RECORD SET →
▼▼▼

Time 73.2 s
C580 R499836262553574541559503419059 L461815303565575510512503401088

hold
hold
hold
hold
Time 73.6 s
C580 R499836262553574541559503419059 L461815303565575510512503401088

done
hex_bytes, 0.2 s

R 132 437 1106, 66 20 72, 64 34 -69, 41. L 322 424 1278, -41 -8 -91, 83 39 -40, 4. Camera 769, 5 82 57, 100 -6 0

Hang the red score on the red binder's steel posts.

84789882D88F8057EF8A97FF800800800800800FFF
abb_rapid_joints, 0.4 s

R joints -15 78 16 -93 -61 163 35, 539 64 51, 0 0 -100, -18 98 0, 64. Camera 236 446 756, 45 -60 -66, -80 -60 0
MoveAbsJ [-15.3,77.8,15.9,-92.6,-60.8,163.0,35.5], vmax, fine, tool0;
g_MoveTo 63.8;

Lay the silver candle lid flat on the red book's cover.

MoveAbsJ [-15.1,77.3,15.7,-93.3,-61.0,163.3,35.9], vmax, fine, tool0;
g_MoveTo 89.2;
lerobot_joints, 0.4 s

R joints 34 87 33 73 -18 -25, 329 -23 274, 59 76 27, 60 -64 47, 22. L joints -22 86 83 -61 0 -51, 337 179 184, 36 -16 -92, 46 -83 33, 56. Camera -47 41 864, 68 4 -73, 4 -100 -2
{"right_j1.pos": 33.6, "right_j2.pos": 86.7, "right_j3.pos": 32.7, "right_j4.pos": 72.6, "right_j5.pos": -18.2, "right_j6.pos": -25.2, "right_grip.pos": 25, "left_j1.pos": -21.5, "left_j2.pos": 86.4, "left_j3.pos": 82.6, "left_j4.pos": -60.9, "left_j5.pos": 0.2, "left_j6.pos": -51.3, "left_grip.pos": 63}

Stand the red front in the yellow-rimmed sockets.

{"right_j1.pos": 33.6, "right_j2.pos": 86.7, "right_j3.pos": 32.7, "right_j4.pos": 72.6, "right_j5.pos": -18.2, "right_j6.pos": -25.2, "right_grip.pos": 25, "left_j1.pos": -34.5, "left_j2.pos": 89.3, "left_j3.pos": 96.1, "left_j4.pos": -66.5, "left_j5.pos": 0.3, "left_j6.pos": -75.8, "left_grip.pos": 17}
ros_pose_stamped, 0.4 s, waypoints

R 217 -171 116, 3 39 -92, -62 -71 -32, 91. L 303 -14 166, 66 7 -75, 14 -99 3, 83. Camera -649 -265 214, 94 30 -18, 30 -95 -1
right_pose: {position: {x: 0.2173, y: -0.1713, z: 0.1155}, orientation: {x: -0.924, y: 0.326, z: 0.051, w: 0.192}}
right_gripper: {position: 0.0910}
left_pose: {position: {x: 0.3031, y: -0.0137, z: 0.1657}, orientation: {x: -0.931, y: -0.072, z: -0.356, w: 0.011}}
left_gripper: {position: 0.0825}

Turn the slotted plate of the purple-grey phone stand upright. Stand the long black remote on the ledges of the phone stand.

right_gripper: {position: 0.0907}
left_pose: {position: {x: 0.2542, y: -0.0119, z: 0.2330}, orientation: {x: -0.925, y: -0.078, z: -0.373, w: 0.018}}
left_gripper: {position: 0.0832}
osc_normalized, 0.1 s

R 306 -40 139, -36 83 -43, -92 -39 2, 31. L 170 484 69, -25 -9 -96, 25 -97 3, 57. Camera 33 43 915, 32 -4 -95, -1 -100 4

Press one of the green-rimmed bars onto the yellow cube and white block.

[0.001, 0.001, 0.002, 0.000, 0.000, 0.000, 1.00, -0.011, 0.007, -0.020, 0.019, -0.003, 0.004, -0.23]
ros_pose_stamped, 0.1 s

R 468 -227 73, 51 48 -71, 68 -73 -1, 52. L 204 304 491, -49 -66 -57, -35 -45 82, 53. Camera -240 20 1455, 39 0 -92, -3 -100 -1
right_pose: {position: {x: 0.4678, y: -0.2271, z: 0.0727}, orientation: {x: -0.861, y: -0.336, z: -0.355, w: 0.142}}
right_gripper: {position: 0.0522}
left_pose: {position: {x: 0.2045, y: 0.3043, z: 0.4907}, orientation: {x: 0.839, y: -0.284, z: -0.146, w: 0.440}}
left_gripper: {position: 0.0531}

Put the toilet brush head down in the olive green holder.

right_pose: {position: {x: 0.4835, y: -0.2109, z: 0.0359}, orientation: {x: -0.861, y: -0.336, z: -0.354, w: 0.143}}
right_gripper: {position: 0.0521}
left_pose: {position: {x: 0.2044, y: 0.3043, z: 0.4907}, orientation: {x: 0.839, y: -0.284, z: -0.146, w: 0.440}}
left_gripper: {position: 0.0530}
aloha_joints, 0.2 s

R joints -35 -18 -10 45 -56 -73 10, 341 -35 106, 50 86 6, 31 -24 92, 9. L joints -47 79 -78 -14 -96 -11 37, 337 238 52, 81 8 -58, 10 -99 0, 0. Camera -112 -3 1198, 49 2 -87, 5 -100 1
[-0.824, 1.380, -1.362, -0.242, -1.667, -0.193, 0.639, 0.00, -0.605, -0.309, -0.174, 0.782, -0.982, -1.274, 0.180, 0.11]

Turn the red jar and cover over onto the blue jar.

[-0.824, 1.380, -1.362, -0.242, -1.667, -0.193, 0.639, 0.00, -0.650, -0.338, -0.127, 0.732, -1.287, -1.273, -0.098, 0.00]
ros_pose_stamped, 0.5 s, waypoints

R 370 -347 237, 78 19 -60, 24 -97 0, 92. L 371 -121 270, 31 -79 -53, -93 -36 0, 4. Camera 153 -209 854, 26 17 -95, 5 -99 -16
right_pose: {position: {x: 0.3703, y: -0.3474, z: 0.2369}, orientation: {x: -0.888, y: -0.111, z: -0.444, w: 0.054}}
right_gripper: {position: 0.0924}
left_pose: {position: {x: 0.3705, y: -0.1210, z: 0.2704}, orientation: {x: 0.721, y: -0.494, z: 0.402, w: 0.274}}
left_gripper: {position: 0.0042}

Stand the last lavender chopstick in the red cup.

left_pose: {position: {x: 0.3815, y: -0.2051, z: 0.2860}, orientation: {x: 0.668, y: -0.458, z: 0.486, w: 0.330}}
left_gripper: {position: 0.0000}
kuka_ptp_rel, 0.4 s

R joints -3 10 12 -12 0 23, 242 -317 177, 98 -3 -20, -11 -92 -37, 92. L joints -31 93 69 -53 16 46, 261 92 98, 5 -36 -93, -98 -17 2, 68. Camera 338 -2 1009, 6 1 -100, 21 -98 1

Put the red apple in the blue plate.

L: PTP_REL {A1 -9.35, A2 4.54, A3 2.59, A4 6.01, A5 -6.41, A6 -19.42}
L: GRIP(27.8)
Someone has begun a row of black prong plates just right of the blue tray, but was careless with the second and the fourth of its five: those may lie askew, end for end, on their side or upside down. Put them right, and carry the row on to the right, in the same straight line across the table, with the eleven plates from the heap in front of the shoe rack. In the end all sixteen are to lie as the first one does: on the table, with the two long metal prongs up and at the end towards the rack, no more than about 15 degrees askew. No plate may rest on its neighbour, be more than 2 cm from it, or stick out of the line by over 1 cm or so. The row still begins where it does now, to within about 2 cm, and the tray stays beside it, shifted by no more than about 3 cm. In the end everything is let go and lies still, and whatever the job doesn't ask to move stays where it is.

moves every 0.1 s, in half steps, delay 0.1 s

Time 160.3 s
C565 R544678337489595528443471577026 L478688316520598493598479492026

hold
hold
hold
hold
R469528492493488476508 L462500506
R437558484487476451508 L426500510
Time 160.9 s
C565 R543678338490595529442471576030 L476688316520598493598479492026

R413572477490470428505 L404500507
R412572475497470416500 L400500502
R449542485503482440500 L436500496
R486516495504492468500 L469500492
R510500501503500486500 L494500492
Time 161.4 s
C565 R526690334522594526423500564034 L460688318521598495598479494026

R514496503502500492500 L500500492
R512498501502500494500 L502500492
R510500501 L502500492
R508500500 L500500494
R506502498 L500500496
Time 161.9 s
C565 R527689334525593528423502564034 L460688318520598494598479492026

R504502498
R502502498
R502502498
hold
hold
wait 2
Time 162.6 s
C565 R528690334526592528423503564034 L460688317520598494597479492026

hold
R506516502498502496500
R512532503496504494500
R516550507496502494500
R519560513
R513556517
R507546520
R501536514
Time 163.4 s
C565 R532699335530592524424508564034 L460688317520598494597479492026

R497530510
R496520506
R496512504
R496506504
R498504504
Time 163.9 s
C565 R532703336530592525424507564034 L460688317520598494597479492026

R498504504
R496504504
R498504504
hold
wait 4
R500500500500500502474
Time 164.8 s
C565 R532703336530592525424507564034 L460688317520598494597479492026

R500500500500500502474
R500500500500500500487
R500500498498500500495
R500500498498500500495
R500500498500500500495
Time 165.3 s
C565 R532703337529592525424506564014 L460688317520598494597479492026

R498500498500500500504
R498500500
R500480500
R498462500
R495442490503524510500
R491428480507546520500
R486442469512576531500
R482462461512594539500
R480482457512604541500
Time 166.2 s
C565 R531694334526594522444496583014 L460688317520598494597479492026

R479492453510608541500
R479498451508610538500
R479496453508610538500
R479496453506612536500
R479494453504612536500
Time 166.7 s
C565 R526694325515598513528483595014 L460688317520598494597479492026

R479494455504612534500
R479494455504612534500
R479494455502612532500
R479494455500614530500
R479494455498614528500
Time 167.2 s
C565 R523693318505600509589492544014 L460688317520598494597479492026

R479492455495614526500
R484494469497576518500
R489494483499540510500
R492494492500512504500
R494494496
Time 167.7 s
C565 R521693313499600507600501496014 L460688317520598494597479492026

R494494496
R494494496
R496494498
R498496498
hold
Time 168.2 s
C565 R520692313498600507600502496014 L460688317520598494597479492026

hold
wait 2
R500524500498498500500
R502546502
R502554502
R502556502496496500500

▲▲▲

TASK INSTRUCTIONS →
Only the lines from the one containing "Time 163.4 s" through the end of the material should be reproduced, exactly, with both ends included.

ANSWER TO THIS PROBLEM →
Time 163.4 s
C565 R532699335530592524424508564034 L460688317520598494597479492026

R497530510
R496520506
R496512504
R496506504
R498504504
Time 163.9 s
C565 R532703336530592525424507564034 L460688317520598494597479492026

R498504504
R496504504
R498504504
hold
wait 4
R500500500500500502474
Time 164.8 s
C565 R532703336530592525424507564034 L460688317520598494597479492026

R500500500500500502474
R500500500500500500487
R500500498498500500495
R500500498498500500495
R500500498500500500495
Time 165.3 s
C565 R532703337529592525424506564014 L460688317520598494597479492026

R498500498500500500504
R498500500
R500480500
R498462500
R495442490503524510500
R491428480507546520500
R486442469512576531500
R482462461512594539500
R480482457512604541500
Time 166.2 s
C565 R531694334526594522444496583014 L460688317520598494597479492026

R479492453510608541500
R479498451508610538500
R479496453508610538500
R479496453506612536500
R479494453504612536500
Time 166.7 s
C565 R526694325515598513528483595014 L460688317520598494597479492026

R479494455504612534500
R479494455504612534500
R479494455502612532500
R479494455500614530500
R479494455498614528500
Time 167.2 s
C565 R523693318505600509589492544014 L460688317520598494597479492026

R479492455495614526500
R484494469497576518500
R489494483499540510500
R492494492500512504500
R494494496
Time 167.7 s
C565 R521693313499600507600501496014 L460688317520598494597479492026

R494494496
R494494496
R496494498
R498496498
hold
Time 168.2 s
C565 R520692313498600507600502496014 L460688317520598494597479492026

hold
wait 2
R500524500498498500500
R502546502
R502554502
R502556502496496500500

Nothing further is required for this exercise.